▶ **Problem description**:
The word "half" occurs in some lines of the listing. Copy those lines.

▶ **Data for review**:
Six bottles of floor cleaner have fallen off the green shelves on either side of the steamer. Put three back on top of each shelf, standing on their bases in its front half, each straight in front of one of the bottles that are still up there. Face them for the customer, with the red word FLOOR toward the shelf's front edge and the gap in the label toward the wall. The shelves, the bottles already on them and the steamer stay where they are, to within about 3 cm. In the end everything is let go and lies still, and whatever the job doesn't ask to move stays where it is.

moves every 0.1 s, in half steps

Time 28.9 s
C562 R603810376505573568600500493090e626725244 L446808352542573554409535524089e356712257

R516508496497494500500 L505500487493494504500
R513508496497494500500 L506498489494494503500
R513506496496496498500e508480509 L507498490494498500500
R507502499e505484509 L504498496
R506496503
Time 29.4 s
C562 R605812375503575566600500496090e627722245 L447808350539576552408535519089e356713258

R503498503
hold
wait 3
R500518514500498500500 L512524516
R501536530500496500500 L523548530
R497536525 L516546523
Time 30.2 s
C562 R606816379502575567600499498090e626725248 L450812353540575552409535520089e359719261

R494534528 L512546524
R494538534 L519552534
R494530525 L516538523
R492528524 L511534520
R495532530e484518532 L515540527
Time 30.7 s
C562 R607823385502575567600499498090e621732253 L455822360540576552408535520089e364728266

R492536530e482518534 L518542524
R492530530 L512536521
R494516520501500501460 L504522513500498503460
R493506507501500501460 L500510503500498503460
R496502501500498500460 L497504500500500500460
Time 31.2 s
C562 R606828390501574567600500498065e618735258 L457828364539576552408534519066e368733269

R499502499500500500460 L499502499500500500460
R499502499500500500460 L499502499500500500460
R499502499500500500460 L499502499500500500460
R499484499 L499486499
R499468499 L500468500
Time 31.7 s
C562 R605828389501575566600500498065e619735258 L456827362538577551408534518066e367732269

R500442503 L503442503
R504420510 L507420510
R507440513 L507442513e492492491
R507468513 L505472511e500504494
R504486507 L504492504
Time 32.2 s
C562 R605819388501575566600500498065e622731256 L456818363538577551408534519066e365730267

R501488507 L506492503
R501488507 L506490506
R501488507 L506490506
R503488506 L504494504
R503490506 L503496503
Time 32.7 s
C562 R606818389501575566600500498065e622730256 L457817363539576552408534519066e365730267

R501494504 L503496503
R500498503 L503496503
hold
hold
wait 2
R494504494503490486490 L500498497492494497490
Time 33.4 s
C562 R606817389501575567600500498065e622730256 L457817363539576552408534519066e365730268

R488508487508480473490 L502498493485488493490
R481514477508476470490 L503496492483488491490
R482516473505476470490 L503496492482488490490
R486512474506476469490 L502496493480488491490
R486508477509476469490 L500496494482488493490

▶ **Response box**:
Six bottles of floor cleaner have fallen off the green shelves on either side of the steamer. Put three back on top of each shelf, standing on their bases in its front half, each straight in front of one of the bottles that are still up there. Face them for the customer, with the red word FLOOR toward the shelf's front edge and the gap in the label toward the wall. The shelves, the bottles already on them and the steamer stay where they are, to within about 3 cm. In the end everything is let go and lies still, and whatever the job doesn't ask to move stays where it is.
moves every 0.1 s, in half steps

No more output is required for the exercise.